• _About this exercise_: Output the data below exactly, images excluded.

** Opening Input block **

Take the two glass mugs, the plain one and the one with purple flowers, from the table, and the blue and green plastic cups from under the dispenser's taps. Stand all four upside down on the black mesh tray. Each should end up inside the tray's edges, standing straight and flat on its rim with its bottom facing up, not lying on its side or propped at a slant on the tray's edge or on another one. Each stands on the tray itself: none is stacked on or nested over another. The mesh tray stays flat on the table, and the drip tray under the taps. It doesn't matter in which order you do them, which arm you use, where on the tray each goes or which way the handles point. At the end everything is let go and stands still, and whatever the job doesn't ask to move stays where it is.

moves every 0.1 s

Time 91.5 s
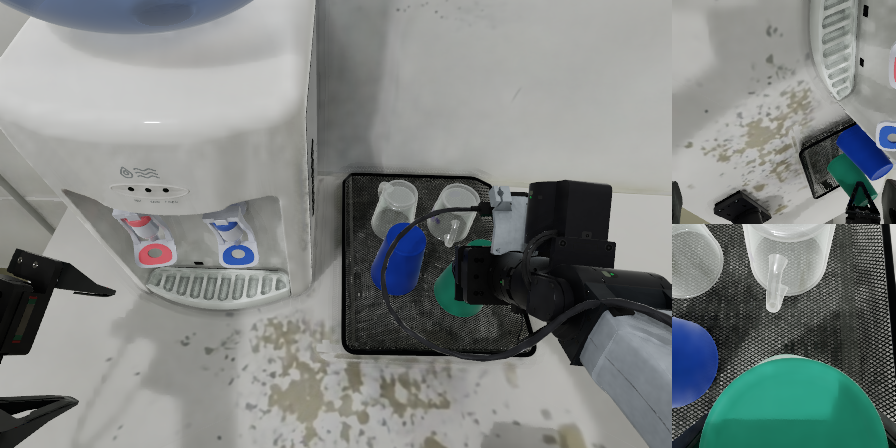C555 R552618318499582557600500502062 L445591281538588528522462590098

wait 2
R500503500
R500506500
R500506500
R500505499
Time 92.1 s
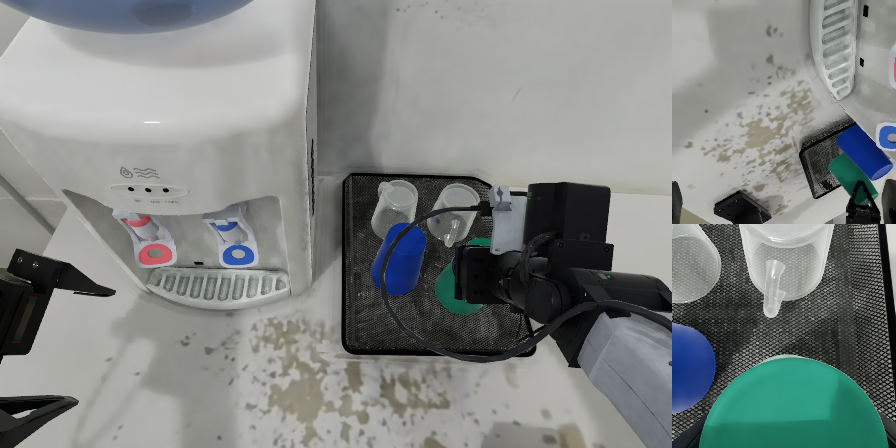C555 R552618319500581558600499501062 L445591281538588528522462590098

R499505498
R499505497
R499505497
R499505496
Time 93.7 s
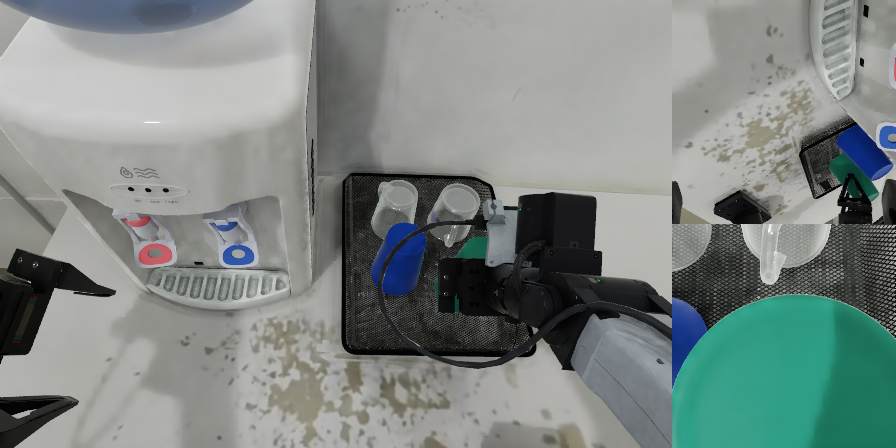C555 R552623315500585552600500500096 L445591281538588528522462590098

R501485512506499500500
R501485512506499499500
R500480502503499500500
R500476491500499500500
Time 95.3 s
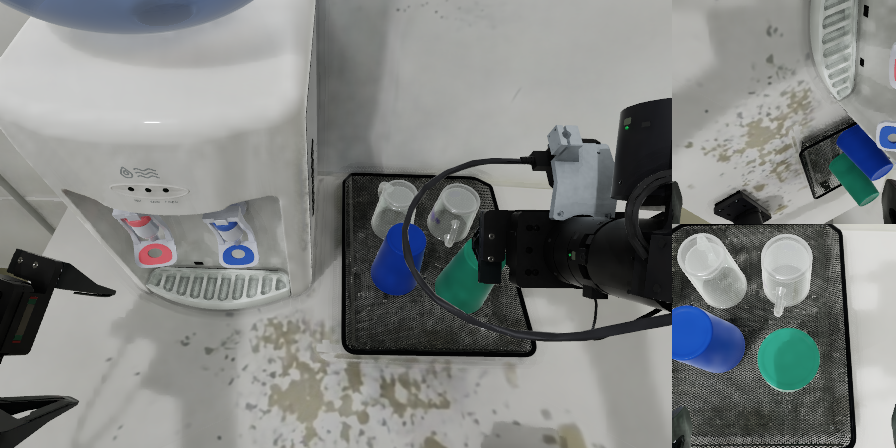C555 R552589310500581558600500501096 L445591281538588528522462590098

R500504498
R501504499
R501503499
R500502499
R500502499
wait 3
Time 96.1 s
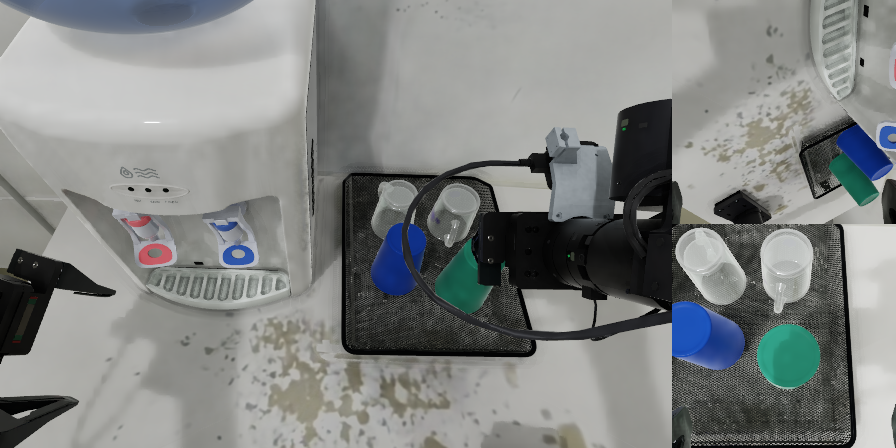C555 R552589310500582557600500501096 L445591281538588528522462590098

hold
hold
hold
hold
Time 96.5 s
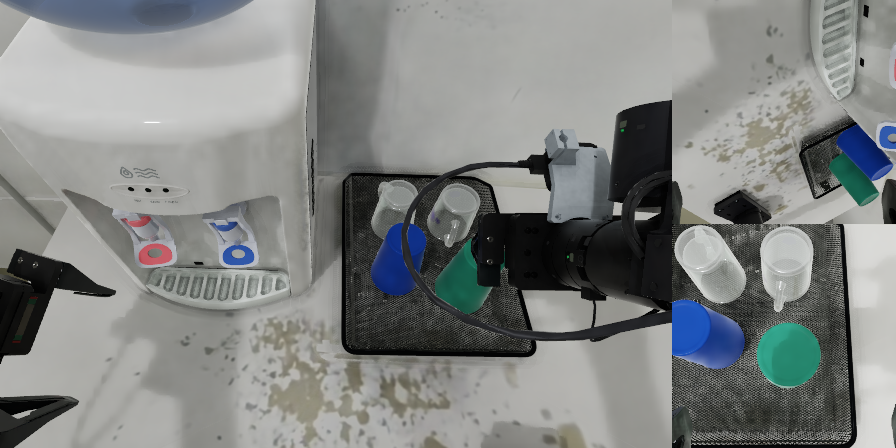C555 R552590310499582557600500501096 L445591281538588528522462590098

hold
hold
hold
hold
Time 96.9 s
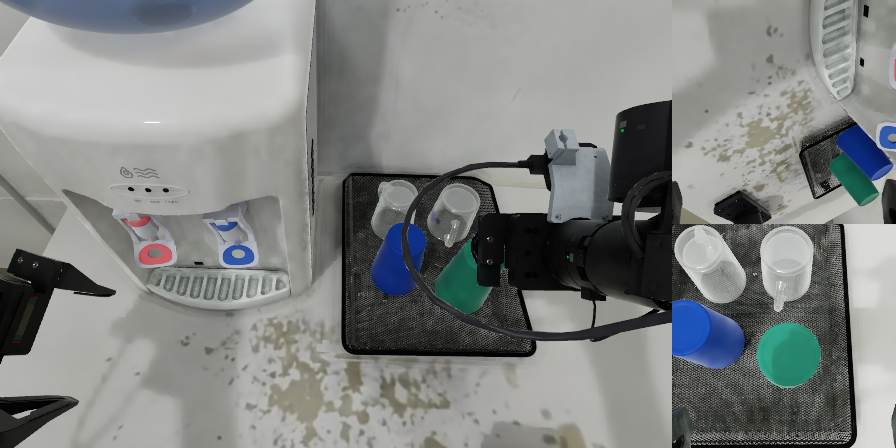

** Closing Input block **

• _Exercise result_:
Take the two glass mugs, the plain one and the one with purple flowers, from the table, and the blue and green plastic cups from under the dispenser's taps. Stand all four upside down on the black mesh tray. Each should end up inside the tray's edges, standing straight and flat on its rim with its bottom facing up, not lying on its side or propped at a slant on the tray's edge or on another one. Each stands on the tray itself: none is stacked on or nested over another. The mesh tray stays flat on the table, and the drip tray under the taps. It doesn't matter in which order you do them, which arm you use, where on the tray each goes or which way the handles point. At the end everything is let go and stands still, and whatever the job doesn't ask to move stays where it is.

moves every 0.1 s

Time 91.5 s
C555 R552618318499582557600500502062 L445591281538588528522462590098

wait 2
R500503500
R500506500
R500506500
R500505499
Time 92.1 s
C555 R552618319500581558600499501062 L445591281538588528522462590098

R499505498
R499505497
R499505497
R499505496
Time 93.7 s
C555 R552623315500585552600500500096 L445591281538588528522462590098

R501485512506499500500
R501485512506499499500
R500480502503499500500
R500476491500499500500
Time 95.3 s
C555 R552589310500581558600500501096 L445591281538588528522462590098

R500504498
R501504499
R501503499
R500502499
R500502499
wait 3
Time 96.1 s
C555 R552589310500582557600500501096 L445591281538588528522462590098

hold
hold
hold
hold
Time 96.5 s
C555 R552590310499582557600500501096 L445591281538588528522462590098

hold
hold
hold
hold
Time 96.9 s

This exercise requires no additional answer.